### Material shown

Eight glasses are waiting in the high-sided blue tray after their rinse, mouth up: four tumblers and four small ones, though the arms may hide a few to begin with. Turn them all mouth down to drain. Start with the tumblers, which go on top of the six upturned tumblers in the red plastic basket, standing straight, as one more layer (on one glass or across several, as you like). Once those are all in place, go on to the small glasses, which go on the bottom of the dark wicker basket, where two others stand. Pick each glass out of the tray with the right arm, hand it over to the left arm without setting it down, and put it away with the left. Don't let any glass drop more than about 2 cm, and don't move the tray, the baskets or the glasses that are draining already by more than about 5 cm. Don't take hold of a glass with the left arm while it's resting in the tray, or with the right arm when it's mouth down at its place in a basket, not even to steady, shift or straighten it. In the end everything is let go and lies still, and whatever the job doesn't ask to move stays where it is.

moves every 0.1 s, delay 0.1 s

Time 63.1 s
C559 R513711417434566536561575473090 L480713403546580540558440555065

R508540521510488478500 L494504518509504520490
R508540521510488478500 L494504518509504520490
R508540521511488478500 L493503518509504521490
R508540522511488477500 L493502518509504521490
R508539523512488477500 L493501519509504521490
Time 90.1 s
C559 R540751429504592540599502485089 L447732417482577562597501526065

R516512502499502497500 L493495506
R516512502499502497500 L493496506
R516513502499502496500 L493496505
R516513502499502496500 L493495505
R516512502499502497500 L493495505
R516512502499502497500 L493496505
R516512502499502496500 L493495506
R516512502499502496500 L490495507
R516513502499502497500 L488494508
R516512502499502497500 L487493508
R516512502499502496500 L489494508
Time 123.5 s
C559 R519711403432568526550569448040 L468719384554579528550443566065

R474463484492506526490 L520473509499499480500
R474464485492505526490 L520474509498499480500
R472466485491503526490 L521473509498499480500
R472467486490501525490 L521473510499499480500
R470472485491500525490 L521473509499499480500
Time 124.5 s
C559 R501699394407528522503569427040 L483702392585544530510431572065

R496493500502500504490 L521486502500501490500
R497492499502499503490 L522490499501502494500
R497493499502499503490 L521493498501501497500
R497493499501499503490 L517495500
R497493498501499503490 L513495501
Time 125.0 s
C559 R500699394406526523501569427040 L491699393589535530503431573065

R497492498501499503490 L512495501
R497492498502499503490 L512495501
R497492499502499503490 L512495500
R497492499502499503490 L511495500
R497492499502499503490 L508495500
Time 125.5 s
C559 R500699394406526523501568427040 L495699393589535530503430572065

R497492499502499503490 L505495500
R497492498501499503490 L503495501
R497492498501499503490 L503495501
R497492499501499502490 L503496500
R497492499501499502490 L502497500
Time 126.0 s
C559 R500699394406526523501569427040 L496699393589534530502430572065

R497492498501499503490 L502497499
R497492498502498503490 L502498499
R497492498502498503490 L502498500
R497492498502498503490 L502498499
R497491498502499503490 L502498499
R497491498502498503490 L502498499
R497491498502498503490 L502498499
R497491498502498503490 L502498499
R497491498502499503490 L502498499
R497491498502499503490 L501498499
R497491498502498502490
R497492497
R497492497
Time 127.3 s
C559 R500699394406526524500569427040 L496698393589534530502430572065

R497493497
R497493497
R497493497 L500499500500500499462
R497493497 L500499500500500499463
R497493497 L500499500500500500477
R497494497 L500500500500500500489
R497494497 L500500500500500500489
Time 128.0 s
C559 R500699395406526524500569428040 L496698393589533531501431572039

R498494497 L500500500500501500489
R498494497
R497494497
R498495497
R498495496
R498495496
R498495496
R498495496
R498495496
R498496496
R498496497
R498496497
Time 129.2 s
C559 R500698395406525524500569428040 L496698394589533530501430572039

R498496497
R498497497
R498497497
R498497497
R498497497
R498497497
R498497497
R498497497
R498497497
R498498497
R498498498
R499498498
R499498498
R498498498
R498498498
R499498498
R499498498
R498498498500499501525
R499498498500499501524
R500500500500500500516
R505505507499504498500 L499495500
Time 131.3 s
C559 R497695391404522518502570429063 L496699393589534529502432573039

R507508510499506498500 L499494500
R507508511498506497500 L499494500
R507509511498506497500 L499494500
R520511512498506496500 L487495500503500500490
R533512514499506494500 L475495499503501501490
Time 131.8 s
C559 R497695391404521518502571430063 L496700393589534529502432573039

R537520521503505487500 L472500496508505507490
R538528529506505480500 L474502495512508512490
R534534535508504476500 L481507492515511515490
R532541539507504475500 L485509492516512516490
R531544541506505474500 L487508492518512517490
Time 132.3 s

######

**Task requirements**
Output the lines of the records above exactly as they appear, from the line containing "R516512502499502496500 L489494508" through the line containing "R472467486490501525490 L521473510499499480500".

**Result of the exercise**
R516512502499502496500 L489494508
Time 123.5 s
C559 R519711403432568526550569448040 L468719384554579528550443566065

R474463484492506526490 L520473509499499480500
R474464485492505526490 L520474509498499480500
R472466485491503526490 L521473509498499480500
R472467486490501525490 L521473510499499480500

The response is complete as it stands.